More typical are Mali and Nigeria, the seventh most populous country in the world, both with only 10%.But West Africa is on the verge of change. One manifestation of that change is the Ouagadougou Partnership, an initiative of nine French-speaking, West African countries to promote family planning that started in 2011. At its annual meeting in December, the Partnership announced that new data from 2013 shows the nine countries are on track to reach their goal of creating one million new users with modern contraception by 2015.
“You might say that 1 million is not a lot for nine countries together but to reach that 1 million each country has to double its CPR in three or four years, which is tremendous,” says Fatimata Sy, director of the Coordination Unit of the Ouagadougou Partnership. “It’s really a challenge and very ambitious.”
Senegal is already an emerging family planning success.
“Family planning is going to happen in West Africa,” says Roy Jacobstein senior medical advisor of IntraHealth International. “In organized programs, we’re trying to make it happen faster. But you can already see it happening naturally in the cities and the higher wealth quintiles. It’s only a question of how soon it happens.”
Senegal is already an emerging family planning success. It experienced a significant increase in modern contraceptive prevalence from only 12% in 2011, to 16% in 2013, and 20% in 2014. Sy said that the previous average CPR growth rate was 0.5% to 1% per year, and points out three other countries that that she considers emerging family planning successes — Burkina Faso, Niger and Togo.
Even in Mali, you can see the signs of change in the cities and the higher wealth quintiles. Modern CPR is 22.5% in Bamako and 23.3% in the highest wealth quintile. Jacobstein says those contraceptive users are the leading indicators of a wave that is coming.
There are many reasons why West Africa has been behind the rest of Africa. One of the big reasons is the weakness of the health systems. Even in countries with large unmet need (like Mali), many women cannot access contraception or, if they can, many cannot afford it.
Sy says the social norm is early marriage and having lots of children. “The more children you have, the better you feel,” she says.
There’s been little money for family planning, especially in Francophone countries.Religion plays a strong role in West Africa and many people feel, rightly or wrongly, that their religion is against family planning.
But all of these things are now changing. Jacobstein says urbanization has forced people to evaluate their lifestyles.
“What is it about urbanization?” he says. “Living quarters are smaller, it’s harder to feed people and pay school fees. The calculus among families is that it is smarter to invest more per child in fewer children. We’ve also had success in child survival so people no longer feel they need to have eight children so that five will survive.”

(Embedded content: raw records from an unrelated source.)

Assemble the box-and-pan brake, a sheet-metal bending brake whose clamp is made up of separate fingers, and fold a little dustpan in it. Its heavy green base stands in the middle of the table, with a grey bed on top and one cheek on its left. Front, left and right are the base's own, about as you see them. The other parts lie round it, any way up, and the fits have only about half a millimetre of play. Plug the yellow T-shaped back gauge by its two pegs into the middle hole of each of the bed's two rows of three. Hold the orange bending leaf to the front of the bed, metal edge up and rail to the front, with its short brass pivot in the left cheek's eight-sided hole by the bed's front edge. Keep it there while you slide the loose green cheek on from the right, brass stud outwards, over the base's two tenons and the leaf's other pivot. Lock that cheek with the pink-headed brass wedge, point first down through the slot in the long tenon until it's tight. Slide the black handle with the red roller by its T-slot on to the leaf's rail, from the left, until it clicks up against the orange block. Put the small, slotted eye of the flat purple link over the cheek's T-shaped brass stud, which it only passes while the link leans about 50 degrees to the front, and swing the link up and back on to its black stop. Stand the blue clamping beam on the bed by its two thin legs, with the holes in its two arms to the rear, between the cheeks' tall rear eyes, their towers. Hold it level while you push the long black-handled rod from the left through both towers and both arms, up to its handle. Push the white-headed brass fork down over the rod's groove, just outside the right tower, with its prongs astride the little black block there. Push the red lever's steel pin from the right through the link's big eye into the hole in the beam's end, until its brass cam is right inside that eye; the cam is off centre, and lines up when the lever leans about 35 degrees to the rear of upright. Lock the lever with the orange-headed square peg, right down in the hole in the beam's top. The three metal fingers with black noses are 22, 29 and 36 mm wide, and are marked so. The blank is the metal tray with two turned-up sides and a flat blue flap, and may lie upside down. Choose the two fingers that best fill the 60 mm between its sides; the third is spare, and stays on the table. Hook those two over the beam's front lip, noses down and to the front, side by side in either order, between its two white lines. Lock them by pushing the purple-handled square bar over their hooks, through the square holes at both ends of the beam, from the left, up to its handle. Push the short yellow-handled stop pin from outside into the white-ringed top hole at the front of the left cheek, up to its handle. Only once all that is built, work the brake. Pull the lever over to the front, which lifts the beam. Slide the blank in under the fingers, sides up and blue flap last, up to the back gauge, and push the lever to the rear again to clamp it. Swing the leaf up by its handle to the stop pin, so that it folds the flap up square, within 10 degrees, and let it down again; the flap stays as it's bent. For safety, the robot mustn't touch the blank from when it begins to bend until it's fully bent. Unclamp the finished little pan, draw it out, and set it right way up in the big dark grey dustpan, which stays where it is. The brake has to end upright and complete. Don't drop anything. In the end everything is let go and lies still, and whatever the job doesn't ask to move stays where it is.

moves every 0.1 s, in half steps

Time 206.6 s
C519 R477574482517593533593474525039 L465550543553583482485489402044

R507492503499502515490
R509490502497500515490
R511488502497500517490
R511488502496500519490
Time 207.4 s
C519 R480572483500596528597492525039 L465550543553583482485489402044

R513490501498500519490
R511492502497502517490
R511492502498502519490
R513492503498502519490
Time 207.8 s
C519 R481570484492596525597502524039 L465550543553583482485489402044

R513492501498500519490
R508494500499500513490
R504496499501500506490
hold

Even some religious leaders are starting to champion family planning.
“The most fundamental change in family planning in the last 50 years is going from ‘You have the number of children that God wants’ to ‘You have the number of children that you and your spouse want,’” says Jacobstein. “People can see the link between smaller, healthier families and a better economic situation. That’s what happened in Southeast Asia. That’s what happened in Latin America. And now it’s starting to happen in West Africa.”
When Koro was using oral contraceptives and hiding them from her husband in the 1980s and 1990s, she was clearly an outlier. Increasingly, she would be considered the mainstream.